Oracle Maps consists of the following main components:

• A map tile server that caches and serves pregenerated map image tiles upon a map image tile request

• A map server that generates maps form spatial data to the mapping client upon a client map image request

• A map data server that fetches spatial data from a spatial data provider to the mapping client

• An Ajax-based JavaScript mapping client. (Ajax is an acronym for asynchronous JavaScript and XML.) This client provides functions for browsing and interacting with maps, as well as a flexible application programming interface (API).

The map tile server (map image caching engine, described in Map Tile Server) automatically fetches and caches map image tiles rendered by the Oracle Spatial and Graph map visualizer or other web-enabled map providers. It also serves cached map image tiles to the clients, which are web applications developed using the Oracle Maps client API. The clients can then automatically stitch multiple map image tiles into a seamless large map. Because the map image tiles are normally pregenerated and cached, the application users will experience fast map viewing performance.

The JavaScript mapping client is a browser side map display engine that fetches map content from the servers, and presents it to client applications. It:

• Fetches map images tiles from a map visualizer server, from a third party map service provider, or from its local disk-storage

• Retrieves spatial data from a map visualizer server, from a third party spatial data provider, or from its local disk-storage and then renders the spatial data into map images by itself on the client side

• Provides customizable map-related user interaction controls, such as map dragging and clicking, for the application

• Provides other built-in features and utilities to customize the map contents and map layout design

The JavaScript mapping client can be easily integrated with any web application or portal.

2.10.2 Architecture for Oracle Maps Applications

Figure 2-15 shows the architecture of web mapping applications that are developed using Oracle Maps.

Figure 2-15 Architecture for Oracle Maps Applications

Description of "Figure 2-15 Architecture for Oracle Maps Applications"

Referring to Figure 2-15, applications interact with the Oracle Maps architecture as follows:

• The application is developed using JavaScript, and it runs inside the JavaScript engine of the web browser.

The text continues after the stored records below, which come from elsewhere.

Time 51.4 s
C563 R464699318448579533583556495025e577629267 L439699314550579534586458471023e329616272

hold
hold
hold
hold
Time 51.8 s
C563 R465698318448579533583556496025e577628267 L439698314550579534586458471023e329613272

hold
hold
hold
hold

• The application invokes the JavaScript map client to fetch the map image tiles from the map tile server, and then it displays the map in the web browser.

• The application invokes the JavaScript map client to fetch the map image in other form of map services (such as WMS and WMTS) from the server and then displays the map image.

• The application invokes the JavaScript map client to fetch spatial data from the map data server and then renders the map image to display.

• The JavaScript map client controls map-related user interaction for the application.

• When the map visualizer server receives a map image request, the request can be one of its several supported types: a map image tile request to its map tile server, a map image request to its map server, a WMS map request to its WMS server, or a WMTS map image tile request to its WMTS server. Each request will be handled by the server accordingly.

  Example 1: When the map tile server receives a map image tile request, it first checks to see if the requested tile is already cached. If the tile is already in the cache, the cached tile is then returned to the client. If the tile is not in the cache, then the map tile server fetches the tile into the cache and returns it to the client. Tiles can be fetched either directly from the map visualizer map rendering engine or from an external web map service provider.

  Example 2: When the server receives a map image request (instead of a map tile request) to its map server, the map server renders the image and returns it to the client. Note that in contrast to the map tile server, the map server generates a map according to a specified data bounds and renders the data onto an image with specified dimension, but it does not cache the map image.

• When the map data server receives a map data request, it retrieves the spatial data and returns the spatial data, not map images, to the client.